Rosetta's integration tests are a set of testing tools that test short protocol runs before and after changes to the code, and compare the protocols' output to check for unexpected changes. They are useful for determining whether code behavior changes but not whether it is correct. The tests live in {Rosetta}/main/tests/integration: the main repository, but not directly with the code. Developers are expected to run these tests before merging code to master. Non-developers should have no interest in the integration tests, unless they want to examine them as short demos.

What integration tests do and do not do

The integration tests are "black box tests" that examine the results of big chunks of code.

Generally, an integration test:

  • runs one executable with a reasonable set of inputs and flags
  • finishes within 30 seconds
  • runs to completion without an error message
  • ensures that code has not changed accidentally from one revision to the next
  • compares, byte-for-byte, the results of a command AFTER your changes and BEFORE your changes

They do not:

  • Run the same on all machines
    • They are long enough to have numerical noise and processor difference effects (which are grabbed by Monte Carlo and blown into full trajectory differences). This is a known weakness and just the way it is.
  • Produce scientifically useful results
  • check that the code works right
    • Integration tests only check that it runs the same as before, not that it's right
    • This is the goal of unit tests

When to run integration tests

Developers are expected to run integration tests before merging to master. Just run the whole set of tests before you merge, as part of the before you merge protocol. Remember that it is perfectly ok if there are expected integration test changes due to code you changed: if you've rewritten your protocol, of course its tests will change! The purpose of the tests in this fashion is to ensure that there are not unexpected changed, and that the changes that are expected are explicable from the code that changed.

Running tests on the server

The testing server can run the integration tests for you! This is fantastic if you are developing on a computer with limited resources, or don't have time and want a computer to do things for you. See this page for details.

Running integration tests

Unfortunately, the integration tests uniquely require you to run them on code without the changes you intend to verify. Integration tests function by literally comparing Rosetta output from two runs of Rosetta: one compiled with your changes, one compiled without your changes. Astute readers have realized this means you either need two parallel compiled copies of Rosetta, or you need to compile twice to do the tests. The results from the runs of "unmodified" Rosetta are called the ref data. The results from the runs of Rosetta with your changes are called the new data.

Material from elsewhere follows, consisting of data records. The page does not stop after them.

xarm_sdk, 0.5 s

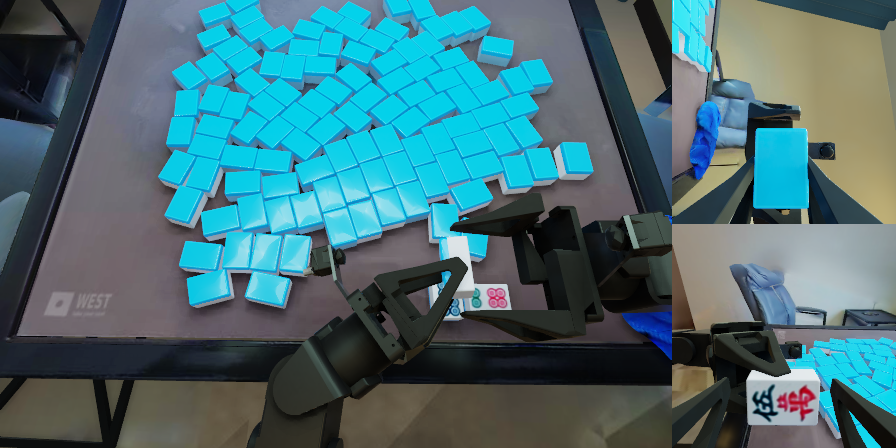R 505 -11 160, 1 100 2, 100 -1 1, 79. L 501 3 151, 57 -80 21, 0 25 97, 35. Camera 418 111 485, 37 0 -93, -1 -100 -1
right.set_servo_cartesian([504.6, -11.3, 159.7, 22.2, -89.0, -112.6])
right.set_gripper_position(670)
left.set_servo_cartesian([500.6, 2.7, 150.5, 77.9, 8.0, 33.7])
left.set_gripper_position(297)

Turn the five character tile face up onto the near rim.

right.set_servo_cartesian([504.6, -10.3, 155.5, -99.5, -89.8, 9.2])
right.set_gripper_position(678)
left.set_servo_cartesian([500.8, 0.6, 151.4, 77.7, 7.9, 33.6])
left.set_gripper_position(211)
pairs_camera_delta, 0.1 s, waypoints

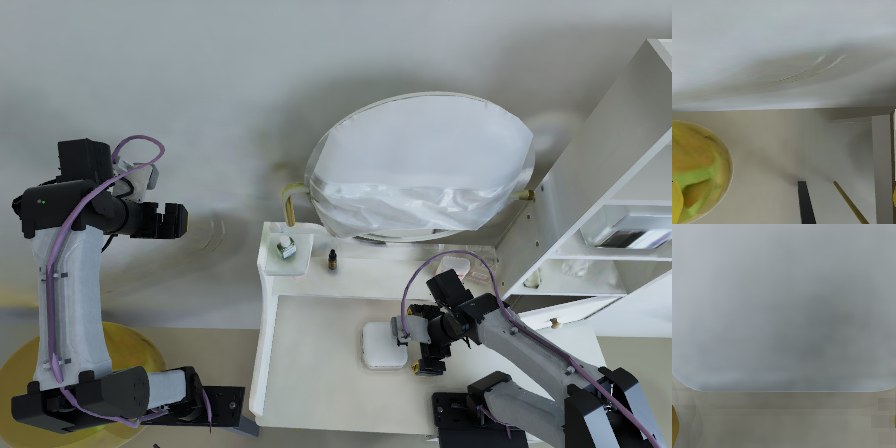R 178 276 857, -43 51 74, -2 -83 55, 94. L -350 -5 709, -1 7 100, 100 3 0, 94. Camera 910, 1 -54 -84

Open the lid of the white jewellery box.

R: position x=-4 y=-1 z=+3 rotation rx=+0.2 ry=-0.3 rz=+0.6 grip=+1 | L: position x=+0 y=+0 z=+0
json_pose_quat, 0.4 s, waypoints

ref and new are so named because these are the names of the subdirectories created within {Rosetta}/main/tests/integration holding the two sets of data. The instructions for the runs themselves are in the tests subfolder (of integration, so tests/integration/tests).

Generating the ref from an separate copy of Rosetta

If you have two copies of Rosetta on your hard drive, you can generate the ref in one that's checked out to master.

  1. Make sure master is up to date. You could choose to compare to any revision, especially for tracking down bugs, but for most purposes, comparing to the most recent master is correct. cd /path/to/Rosetta/main/source && git checkout master && git pull
  2. Compile in full application release mode - obviously this blows away any old compile ./scons.py -j<number_of_processors_to_use> mode=release bin
  3. Change to the testing directory. cd ../tests/integration
  4. Make sure there are no integration test results already (delete the new and ref from any previous run). rm -r new/ ref/
  5. Run the test. ./integration.py -j<number_of_processors_to_use>
  6. You should see this for a successful run:
    Just generated 'ref' results [renamed 'new' to 'ref'];  run again after making changes.

If integration.py failed to run tests

If most/all of the tests failed, you may have something misconfigured. The most likely problem is that your compilation failed in step 2 above. If you compiled with clang, pass -c clang to inform integration.py to look for your clang executables. integration.py also accepts --mode and --extras flags analogous to scons when building, to help it look for the right executables. integration.py --help prints a useful help list, and there is a README in its directory that can help as well. If all else fails, ask the mailing list.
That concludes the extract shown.